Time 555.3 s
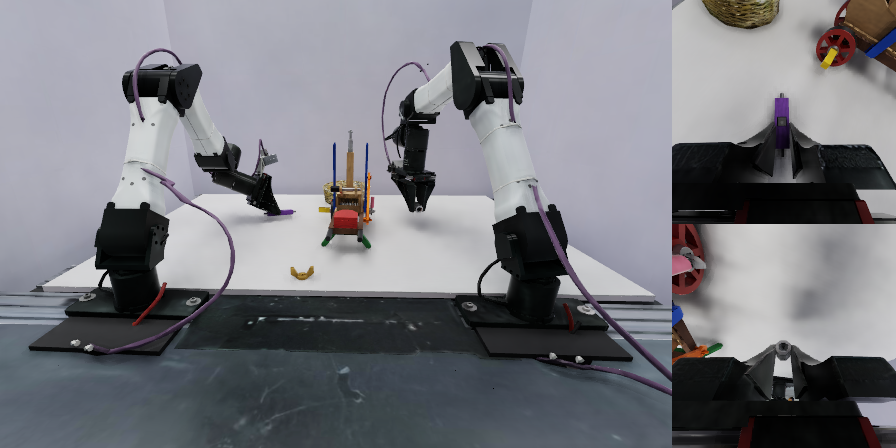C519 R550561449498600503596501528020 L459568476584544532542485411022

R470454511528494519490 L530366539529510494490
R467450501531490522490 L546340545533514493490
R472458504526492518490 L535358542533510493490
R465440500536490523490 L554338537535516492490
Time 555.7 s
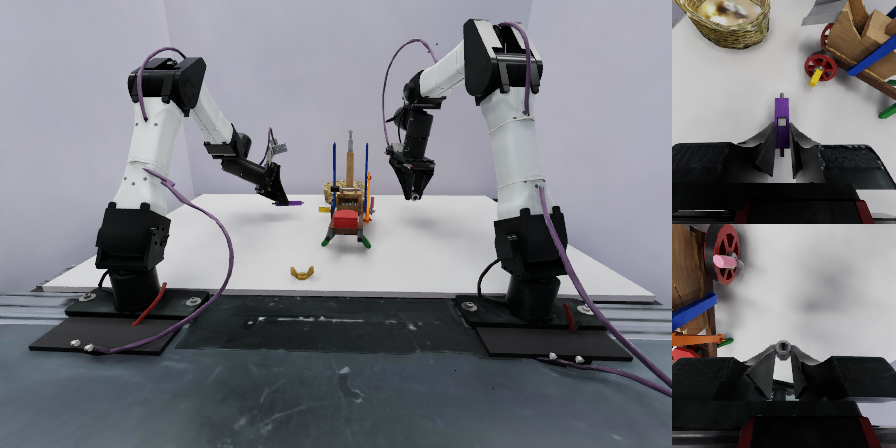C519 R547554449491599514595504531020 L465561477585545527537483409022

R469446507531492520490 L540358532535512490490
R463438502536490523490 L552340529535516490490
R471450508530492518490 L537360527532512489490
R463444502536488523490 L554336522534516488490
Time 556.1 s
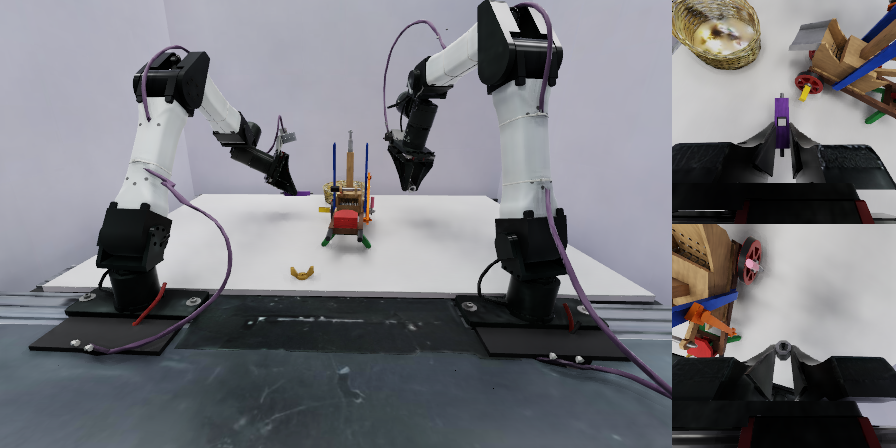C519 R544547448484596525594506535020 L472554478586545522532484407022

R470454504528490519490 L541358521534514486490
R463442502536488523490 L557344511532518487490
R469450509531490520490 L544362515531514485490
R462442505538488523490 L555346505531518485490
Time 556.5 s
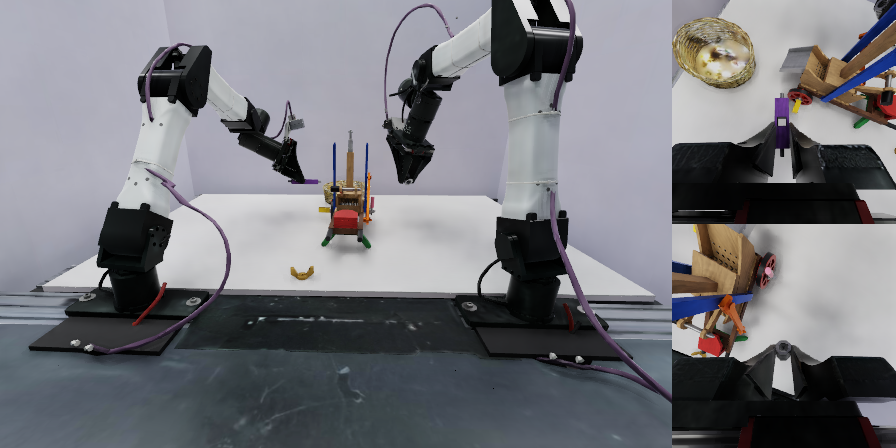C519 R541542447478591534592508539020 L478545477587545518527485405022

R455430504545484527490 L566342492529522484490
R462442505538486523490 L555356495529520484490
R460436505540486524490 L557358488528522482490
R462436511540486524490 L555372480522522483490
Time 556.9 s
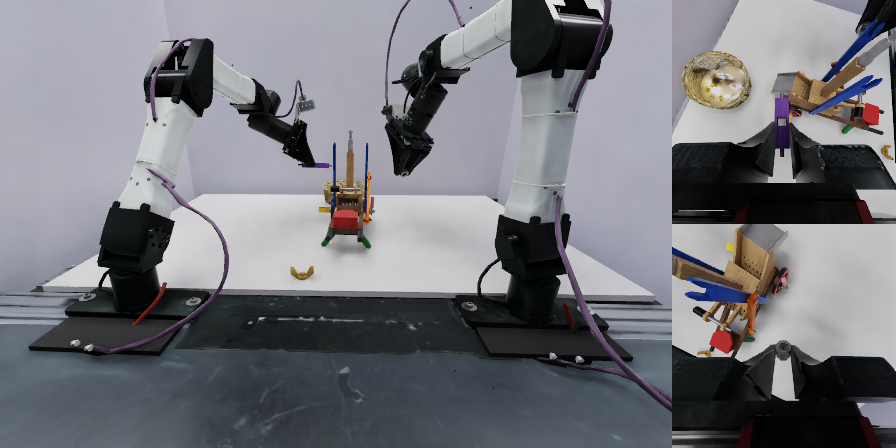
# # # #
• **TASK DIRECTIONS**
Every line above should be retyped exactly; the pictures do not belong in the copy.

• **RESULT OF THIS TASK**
Time 555.3 s
C519 R550561449498600503596501528020 L459568476584544532542485411022

R470454511528494519490 L530366539529510494490
R467450501531490522490 L546340545533514493490
R472458504526492518490 L535358542533510493490
R465440500536490523490 L554338537535516492490
Time 555.7 s
C519 R547554449491599514595504531020 L465561477585545527537483409022

R469446507531492520490 L540358532535512490490
R463438502536490523490 L552340529535516490490
R471450508530492518490 L537360527532512489490
R463444502536488523490 L554336522534516488490
Time 556.1 s
C519 R544547448484596525594506535020 L472554478586545522532484407022

R470454504528490519490 L541358521534514486490
R463442502536488523490 L557344511532518487490
R469450509531490520490 L544362515531514485490
R462442505538488523490 L555346505531518485490
Time 556.5 s
C519 R541542447478591534592508539020 L478545477587545518527485405022

R455430504545484527490 L566342492529522484490
R462442505538486523490 L555356495529520484490
R460436505540486524490 L557358488528522482490
R462436511540486524490 L555372480522522483490
Time 556.9 s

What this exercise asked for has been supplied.